The official trailer for Dan Trachtenberg's Prey arrived in 2022 and announced the franchise's most accomplished film since the original with a visual intelligence and atmospheric dread that immediately signals the film's intentions as something considerably more seriously intended and more cinematically ambitious than any entry in the franchise's recent history. The trailer's most immediately striking quality is its sense of historical specificity, with the Comanche Nation setting of 1719, the landscape photography, and the suggestion of something genuinely terrifying conveying the film's most important quality with a visual restraint and atmospheric intelligence that recalls the most effective passages of McTiernan's original. Trachtenberg understood that the franchise's power lies in the contrast between the Predator's technological superiority and its prey's resourcefulness, and the trailer is built on that understanding with a precision and confidence that makes it feel like the most creatively intelligent franchise entry in decades. The trailer correctly identifies the combination of historical setting and Naru's determination as the elements that give the film its distinctive identity, and it delivers both with a conviction that makes the experience of watching it feel genuinely exciting.
First Impressions
The trailer is immediately the franchise's most visually striking since the original, with the Comanche setting and the historical specificity conveying the film's bold creative decision with real force. The sense of atmospheric dread is established with enough visual intelligence to identify the film's most important quality, and the trailer correctly identifies Naru's determination and the historical setting as the elements that give the film its primary selling points.
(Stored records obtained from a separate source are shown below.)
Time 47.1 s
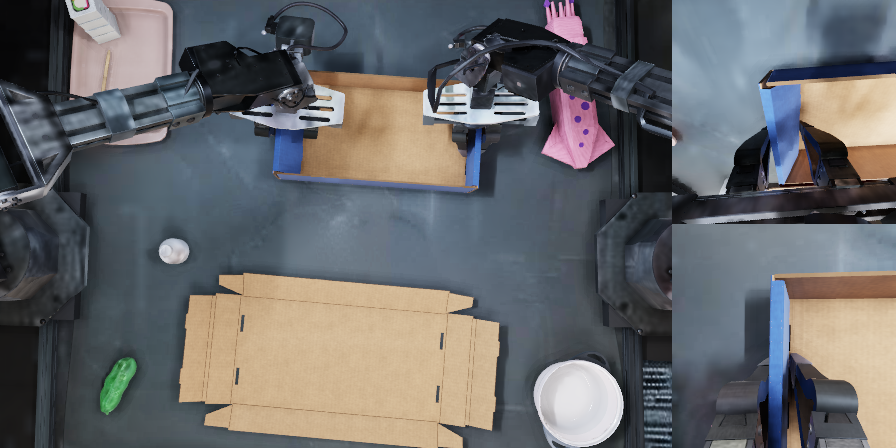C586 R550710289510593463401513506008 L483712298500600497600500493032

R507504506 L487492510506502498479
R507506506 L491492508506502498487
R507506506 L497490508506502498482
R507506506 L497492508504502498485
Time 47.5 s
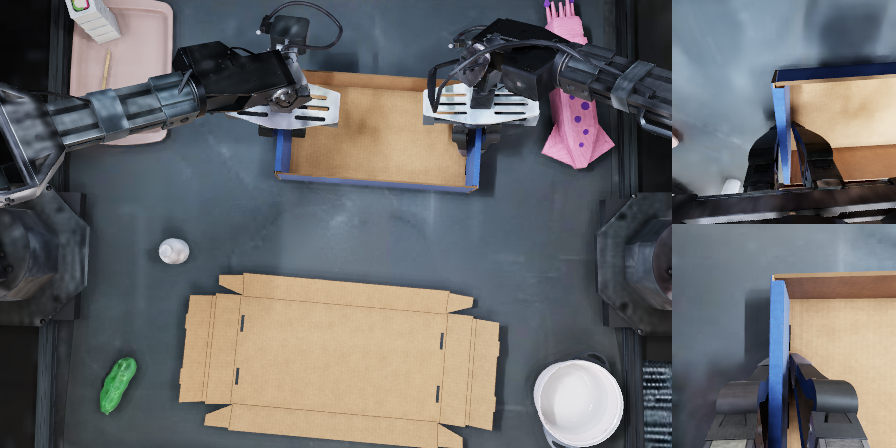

Trachtenberg is placing the franchise's central creature in a context where its technological advantage is even more pronounced, and the trailer makes that feel like a creative revelation rather than a simple change of scenery.
What the Trailer Reveals
The trailer establishes the Comanche setting, conveys Naru's determination, and glimpses the film's most spectacular sequences with enough visual clarity to establish its considerable cinematic ambitions. Midthunder's Naru is shown with enough physical authority and emotional intelligence to establish the character as the franchise's most compelling new protagonist since Dutch, and the trailer correctly identifies the combination of historical setting and survival stakes as the elements that give the film its distinctive identity. The footage makes clear that Trachtenberg intends to deliver both the creature threat and the character depth, and that the two are inseparable in a way that the franchise's recent entries had failed to achieve.
Music and Sound
Sarah Schachner's score gives the trailer an immediately distinctive sonic identity that suits the film's atmospheric dread and historical register with real precision. The musical choices convey the film's atmospheric intelligence with a conviction that makes the trailer feel genuinely unlike anything the franchise had previously produced. The score draws on indigenous musical traditions alongside its orchestral elements, which is an honest reflection of the film's creative priorities and a signal that Trachtenberg has thought carefully about the world he is building.
Most Memorable Moment
The first sight of the Predator in the historical setting, shown with enough visual specificity and atmospheric dread to convey the film's most important creative decision, is the trailer's most purely striking image: a demonstration of the film's willingness to place the franchise's central creature in an entirely new historical context and a preview of one of the most visually inventive sequences in the series' history. The Predator in 1719. The implications land immediately, and the trailer lets them.
Trailer Verdict
The franchise's most visually striking trailer since the original, for its most accomplished film since 1987. Prey is one of the most impressive genre revivals in recent cinema history, and this trailer captures its visual intelligence and atmospheric dread with a restraint and conviction that makes it one of the most effective pieces of franchise marketing ever produced. Trachtenberg took the franchise back to its roots by taking it somewhere entirely new. The trailer makes that paradox feel like a promise.